NOT IN ALASKA
There Shouldn't Be New Offshore Drilling In Alaska
Offshore Drilling Impacts
Everyone loves our great Alaskan landscape but this new oil rig will jeopardize all of our beautiful wilderness and waters. Pipelines could break, oil could run off the rig and get into the water, and also there could be an oil spill like before in 1989 and 2006! If there's just one oil spill we could lose everything and all of the animals and even our people would probably get sick and die! Would you want to risk all of this just for oil?
Our Environment's Welfare
Risks
At night, oil rigs attract birds because of their lights. Most birds end up flying straight into the rigs or get incinerated right on the spot. They get burned because of the burning of fossil fuels to make black carbon. Black carbon affects an environment in a huge way. It makes the climate's temperature rise which could cause a really big problem in Alaska. We don't need our ice caps to melt now do we?

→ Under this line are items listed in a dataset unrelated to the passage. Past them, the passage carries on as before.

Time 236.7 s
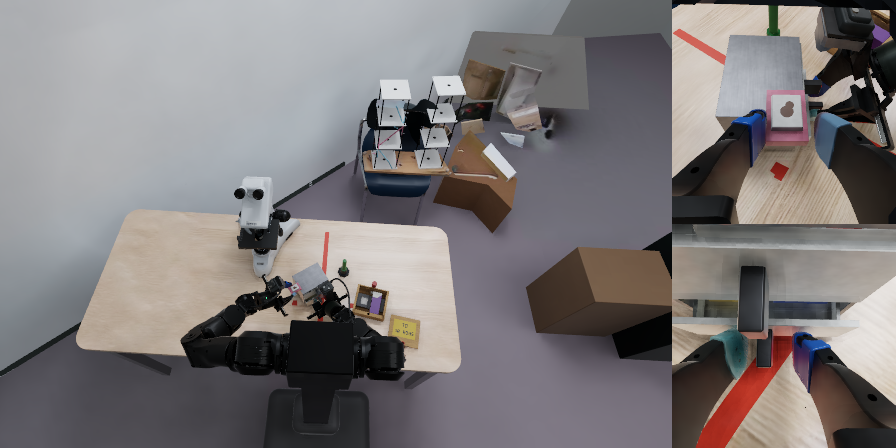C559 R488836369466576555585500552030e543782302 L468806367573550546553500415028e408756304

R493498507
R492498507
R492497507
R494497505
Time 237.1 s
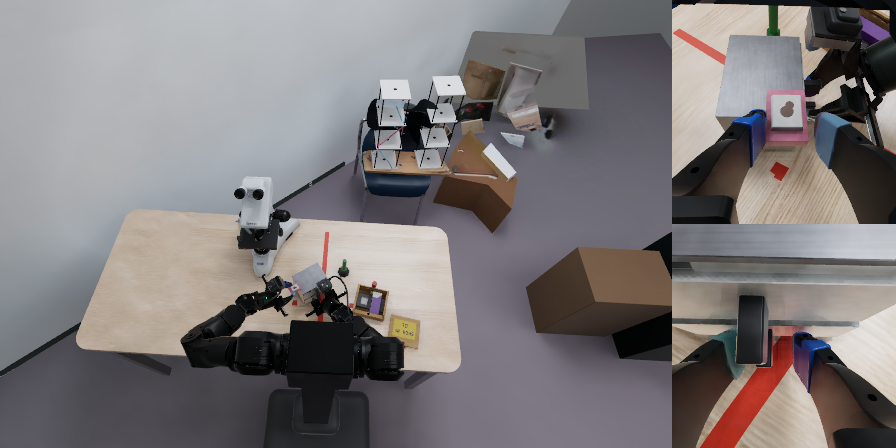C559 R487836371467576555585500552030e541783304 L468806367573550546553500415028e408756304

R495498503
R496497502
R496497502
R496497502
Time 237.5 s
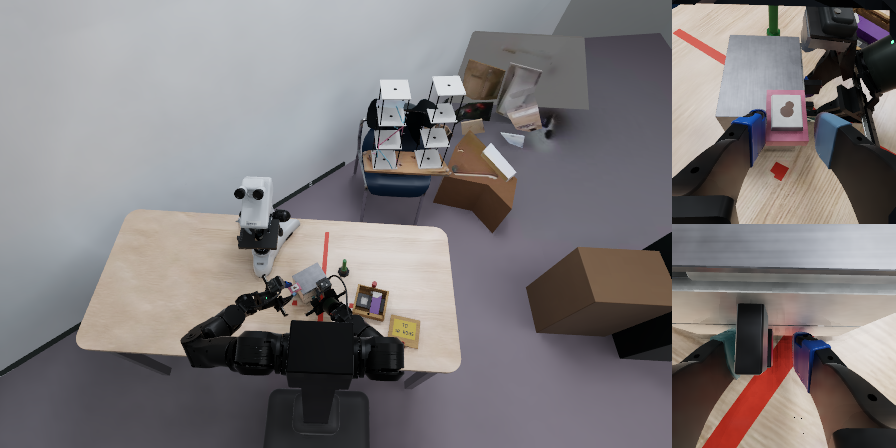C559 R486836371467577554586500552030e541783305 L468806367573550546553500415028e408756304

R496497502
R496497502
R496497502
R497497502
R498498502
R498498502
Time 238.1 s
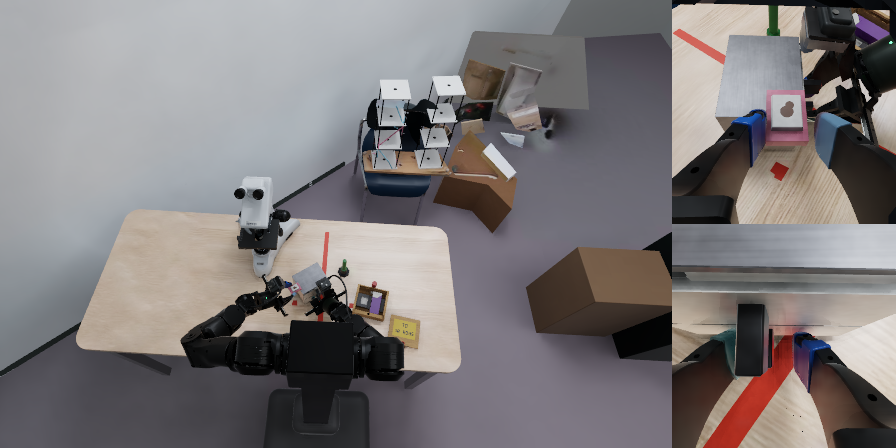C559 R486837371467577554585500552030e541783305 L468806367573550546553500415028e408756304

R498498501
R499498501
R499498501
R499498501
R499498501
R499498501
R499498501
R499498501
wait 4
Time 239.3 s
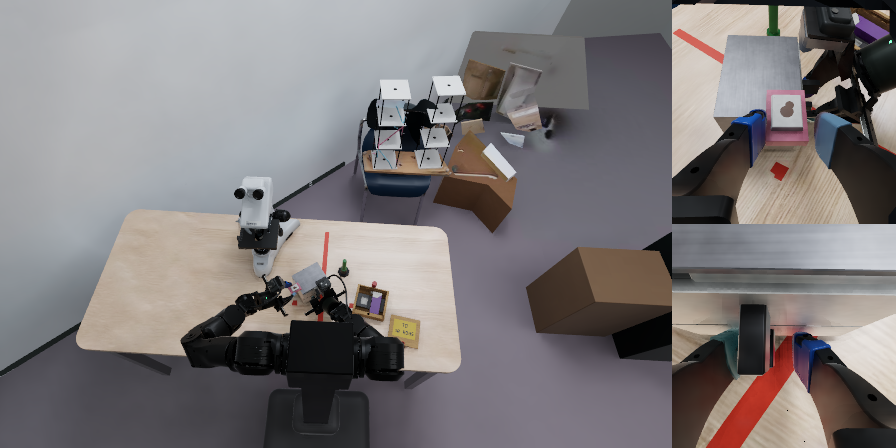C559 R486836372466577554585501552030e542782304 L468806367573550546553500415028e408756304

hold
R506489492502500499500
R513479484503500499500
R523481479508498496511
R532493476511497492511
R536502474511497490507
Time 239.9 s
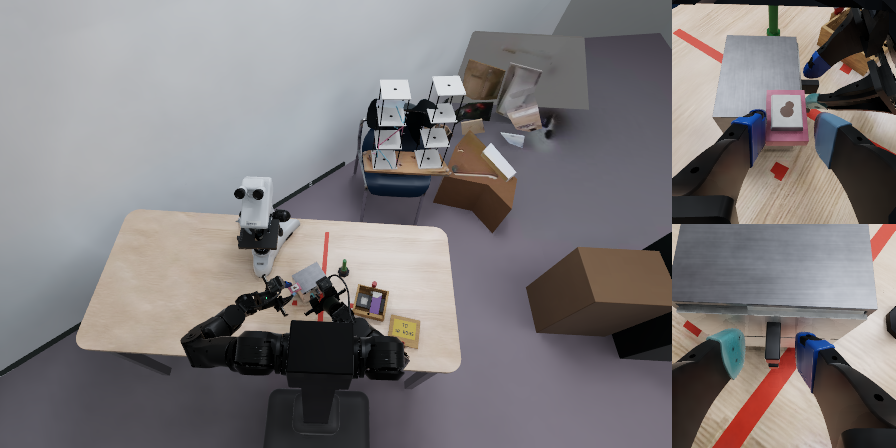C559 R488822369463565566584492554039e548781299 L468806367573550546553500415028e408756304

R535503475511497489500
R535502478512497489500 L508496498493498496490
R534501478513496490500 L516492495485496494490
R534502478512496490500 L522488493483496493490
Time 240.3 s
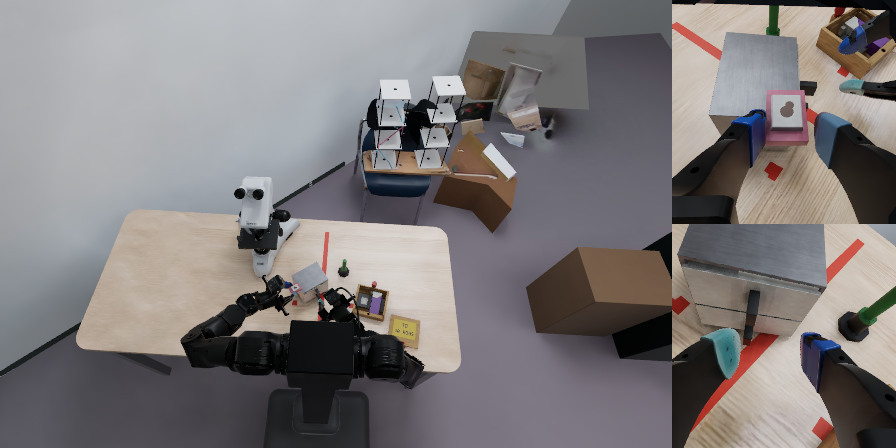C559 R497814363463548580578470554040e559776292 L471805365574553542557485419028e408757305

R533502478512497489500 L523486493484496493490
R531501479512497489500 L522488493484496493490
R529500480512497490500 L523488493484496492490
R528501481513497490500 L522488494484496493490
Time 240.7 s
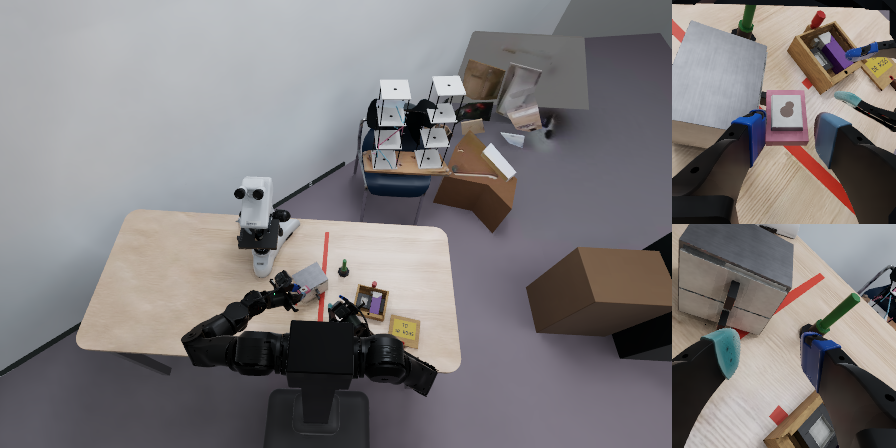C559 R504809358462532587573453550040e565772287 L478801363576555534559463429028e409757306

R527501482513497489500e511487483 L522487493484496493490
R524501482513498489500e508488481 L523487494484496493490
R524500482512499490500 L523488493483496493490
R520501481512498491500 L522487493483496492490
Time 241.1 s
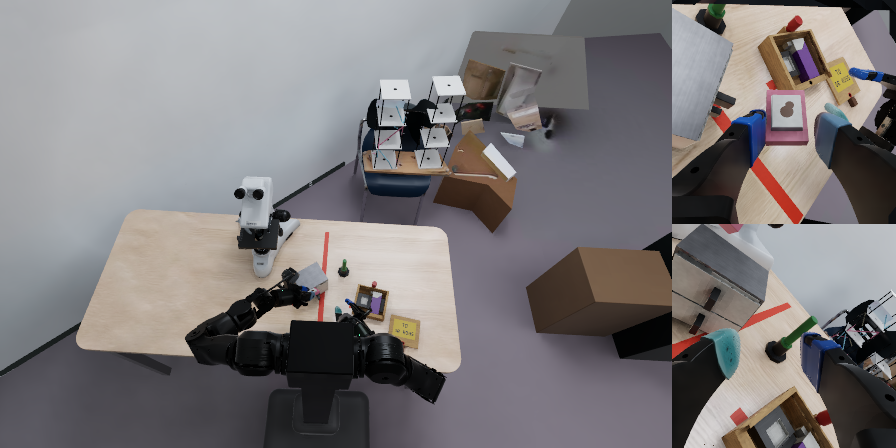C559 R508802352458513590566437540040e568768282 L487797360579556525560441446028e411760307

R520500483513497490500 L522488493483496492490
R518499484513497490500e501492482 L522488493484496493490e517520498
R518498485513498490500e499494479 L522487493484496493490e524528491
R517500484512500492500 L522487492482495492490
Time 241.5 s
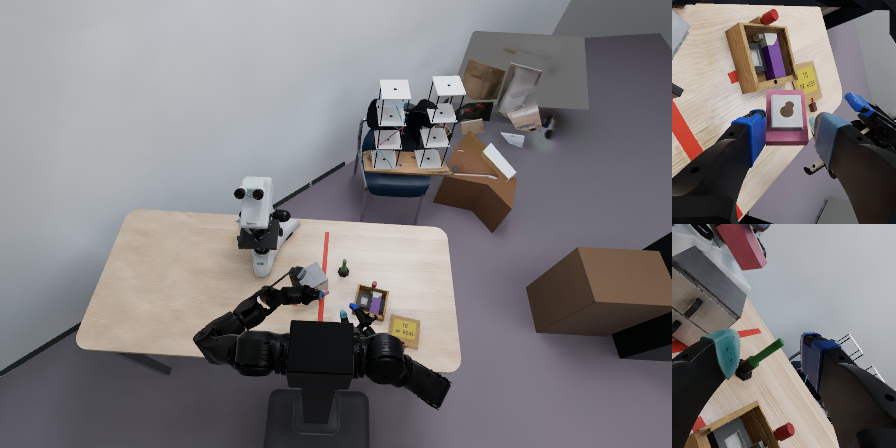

While drilling, a lot of firing air guns are involved. This sends a strong wave across the sea floor that could decrease catching fish,and can severely hurt the marine organisms hearing. Also, the drilling waste and metal cuttings are dumped into the ocean without care. I can tell you right now, no good intentions are going to come with this new oil rig.
The pipelines will end up messing up our environment. They can cause erosion and degrade the natural environment. Once our beautiful environment is gone, what do we have left? No one will want to come here anymore because of how disgusting it will look. Then our tourism will be shot right into the ground.
Past Oil Spills
On March 24, 1989 an oil spill occurred in Prince William Sound, Alaska. The oil tanker called Exxon Valdez hit a reef and spilled about 260,000-750,000 barrels of crude oil into the water. It is one of the worst human caused environmental disasters in history and was also the worst US oil spill up until the Deepwater Horizon spill occurred. It covered about 1,300 miles of coastline and about 11,000 miles of water.
On March 6, 2006 yet another oil spilled happened in Alaska. It is known as the Prudhoe Bay oil spill. It leaked for about 5 days and leaked about 267,000 gallons of oil into the water, covering about 1.9 acres. It is still the largest oil spill in Northern Alaska.